Desire had taken over reason; in the same way I knew it had taken him. I felt his need for me. I tasted it on his skin. Jacob couldn't fight it. It didn't matter how many times we had tried before. It didn't matter how many times we had failed. Our hunger surpassed reason. Our love had survived the impossible. Our hope existed in the face of perpetual failure.

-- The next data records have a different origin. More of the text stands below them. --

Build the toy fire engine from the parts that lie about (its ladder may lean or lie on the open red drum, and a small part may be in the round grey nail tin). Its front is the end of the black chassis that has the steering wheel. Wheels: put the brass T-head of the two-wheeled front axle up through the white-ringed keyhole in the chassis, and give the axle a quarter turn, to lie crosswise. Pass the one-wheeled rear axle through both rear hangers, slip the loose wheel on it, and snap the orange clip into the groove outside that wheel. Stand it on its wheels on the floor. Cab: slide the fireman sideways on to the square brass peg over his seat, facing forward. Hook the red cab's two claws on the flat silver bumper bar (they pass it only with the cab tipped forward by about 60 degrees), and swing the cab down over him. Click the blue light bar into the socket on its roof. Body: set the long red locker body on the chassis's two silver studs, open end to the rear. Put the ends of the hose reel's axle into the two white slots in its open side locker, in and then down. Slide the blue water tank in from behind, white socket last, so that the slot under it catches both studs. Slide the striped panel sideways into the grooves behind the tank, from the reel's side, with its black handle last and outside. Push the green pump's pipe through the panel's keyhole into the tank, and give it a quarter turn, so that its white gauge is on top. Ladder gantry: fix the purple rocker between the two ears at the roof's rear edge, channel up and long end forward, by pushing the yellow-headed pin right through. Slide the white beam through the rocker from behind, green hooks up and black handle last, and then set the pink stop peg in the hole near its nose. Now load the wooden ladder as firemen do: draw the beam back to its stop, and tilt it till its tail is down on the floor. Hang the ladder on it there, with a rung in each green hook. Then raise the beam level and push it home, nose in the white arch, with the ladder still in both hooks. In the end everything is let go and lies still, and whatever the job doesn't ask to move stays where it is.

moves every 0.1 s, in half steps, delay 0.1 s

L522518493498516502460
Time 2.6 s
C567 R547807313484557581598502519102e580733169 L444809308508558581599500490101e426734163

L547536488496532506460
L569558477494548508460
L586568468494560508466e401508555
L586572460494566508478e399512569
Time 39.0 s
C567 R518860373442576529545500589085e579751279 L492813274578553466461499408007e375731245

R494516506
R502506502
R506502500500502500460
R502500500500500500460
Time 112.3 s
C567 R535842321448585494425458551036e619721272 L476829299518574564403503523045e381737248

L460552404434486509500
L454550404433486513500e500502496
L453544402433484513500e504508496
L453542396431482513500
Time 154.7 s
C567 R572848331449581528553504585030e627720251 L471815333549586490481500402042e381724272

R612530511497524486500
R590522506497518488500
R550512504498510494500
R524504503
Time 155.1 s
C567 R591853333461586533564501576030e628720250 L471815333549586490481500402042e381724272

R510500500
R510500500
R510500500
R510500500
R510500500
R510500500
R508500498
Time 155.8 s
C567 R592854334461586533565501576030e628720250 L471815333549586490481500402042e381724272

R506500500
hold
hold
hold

Jacob grabbed me aggressively and pushed me against the tile wall. He lowered me, and I felt myself give to accommodate him. It was the only thing that made any part of this body change. I knew now why Tanya and her sisters sought out human men. It wasn't the same as it had been with Edward, where nothing changed, and nothing moved. Only warmth altered. It was like a fault line in rock, giving when a tremor came. Jacob was my tremor.

The fire was agonizing when he entered my body. I knew the icy cold felt equally intolerable to him. Yet the physical discomfort never dissuaded our quest for passion. Always we tried, and always it ended the same.

A rhythm was established. I felt the tension rise in Jacob, the same as it rose in me. The raging heat burned me from the inside, as though my venom was aflame. Jacob's eyes were closed, his face contorted in pain. He wanted me more than anything, but I knew the cold — for him — was enough to burn. Ice didn't feel cold to him, but my skin sent chills every time he touched it. It was the same for me. I could place my hand on a heated stovetop and feel nothing, yet his flesh made caused an agony I thought had long become a memory.

It was too much, for him and me. We collapsed together on the shower floor, pulling apart as quickly as possible, and curled up on opposite sides, unable to look the other in the eye. Jacob took a few deep breaths as I continued to hold mine.

"You want to stay in today, Bells? I can take a nap, so we can go for a run at night."

"Sure, that would be wonderful, Jake."

He rinsed himself off perfunctorily and stepped out of the shower. As he dried off, making his way out the door, I called after him.

"Jake?"

"Yeah?"

"Thanks."

"Sure, sure. I didn't sleep very soundly last night; I could use a nap," he replied, smiling as he left.

He was my Jacob again. He knew what I had thanked him for without my telling him. He compromised, disregarding his own wants, to make me happy. I knew, because he had slept like a baby last night, as he did every night. It would have been perfect, this life with my Jacob, if only I could be his Bella again.